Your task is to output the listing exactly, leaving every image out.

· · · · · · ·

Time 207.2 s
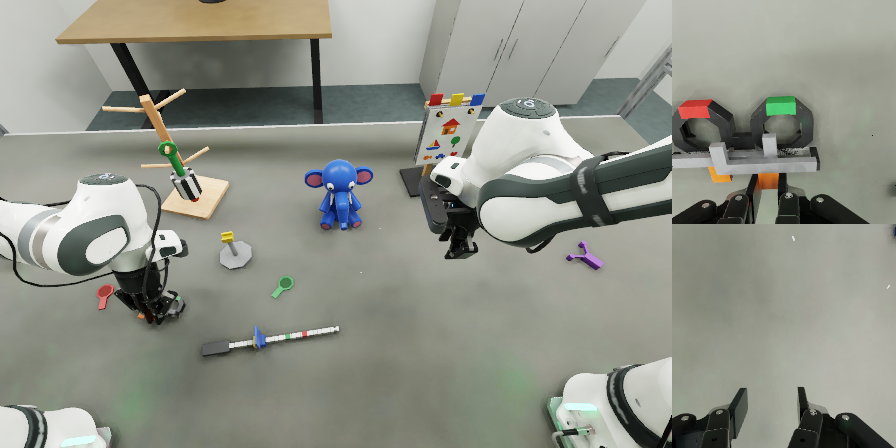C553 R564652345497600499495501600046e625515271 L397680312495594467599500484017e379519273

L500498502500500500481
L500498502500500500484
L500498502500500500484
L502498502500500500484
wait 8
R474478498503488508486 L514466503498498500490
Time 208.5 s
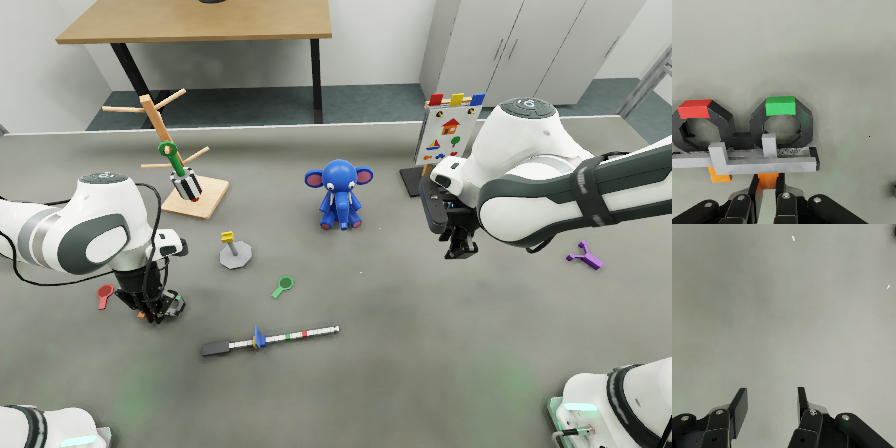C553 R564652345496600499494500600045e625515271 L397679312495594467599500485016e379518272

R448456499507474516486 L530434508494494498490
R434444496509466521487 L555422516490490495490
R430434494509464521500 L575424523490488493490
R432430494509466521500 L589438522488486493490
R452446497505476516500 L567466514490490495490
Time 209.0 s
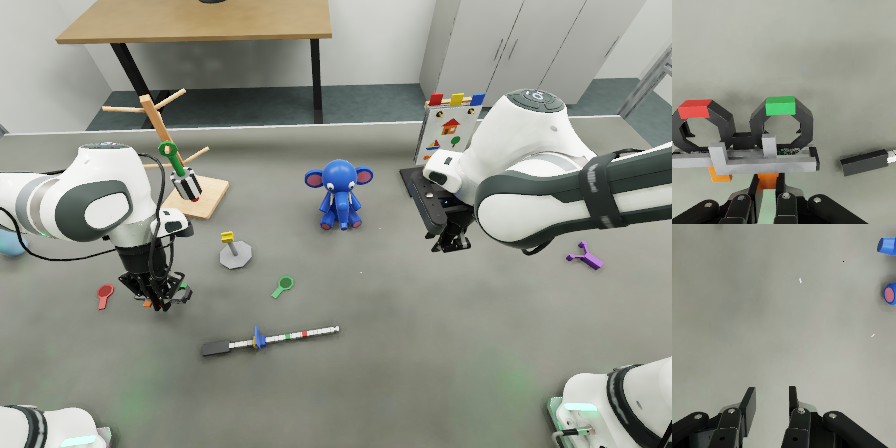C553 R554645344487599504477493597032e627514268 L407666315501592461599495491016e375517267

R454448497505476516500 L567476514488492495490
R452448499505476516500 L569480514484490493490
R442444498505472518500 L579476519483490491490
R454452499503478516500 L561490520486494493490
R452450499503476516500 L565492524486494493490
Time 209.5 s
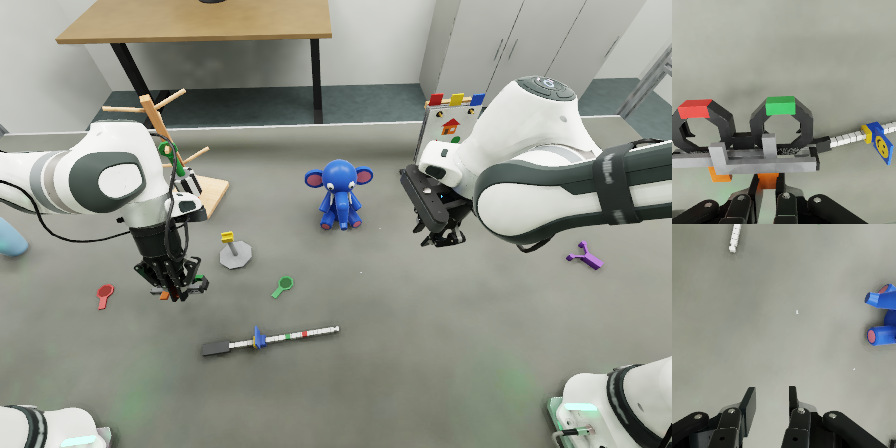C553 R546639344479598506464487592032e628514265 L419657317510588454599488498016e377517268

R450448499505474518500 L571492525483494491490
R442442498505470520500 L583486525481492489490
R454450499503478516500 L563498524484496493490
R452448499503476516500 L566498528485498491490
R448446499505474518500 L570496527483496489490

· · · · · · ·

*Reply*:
Time 207.2 s
C553 R564652345497600499495501600046e625515271 L397680312495594467599500484017e379519273

L500498502500500500481
L500498502500500500484
L500498502500500500484
L502498502500500500484
wait 8
R474478498503488508486 L514466503498498500490
Time 208.5 s
C553 R564652345496600499494500600045e625515271 L397679312495594467599500485016e379518272

R448456499507474516486 L530434508494494498490
R434444496509466521487 L555422516490490495490
R430434494509464521500 L575424523490488493490
R432430494509466521500 L589438522488486493490
R452446497505476516500 L567466514490490495490
Time 209.0 s
C553 R554645344487599504477493597032e627514268 L407666315501592461599495491016e375517267

R454448497505476516500 L567476514488492495490
R452448499505476516500 L569480514484490493490
R442444498505472518500 L579476519483490491490
R454452499503478516500 L561490520486494493490
R452450499503476516500 L565492524486494493490
Time 209.5 s
C553 R546639344479598506464487592032e628514265 L419657317510588454599488498016e377517268

R450448499505474518500 L571492525483494491490
R442442498505470520500 L583486525481492489490
R454450499503478516500 L563498524484496493490
R452448499503476516500 L566498528485498491490
R448446499505474518500 L570496527483496489490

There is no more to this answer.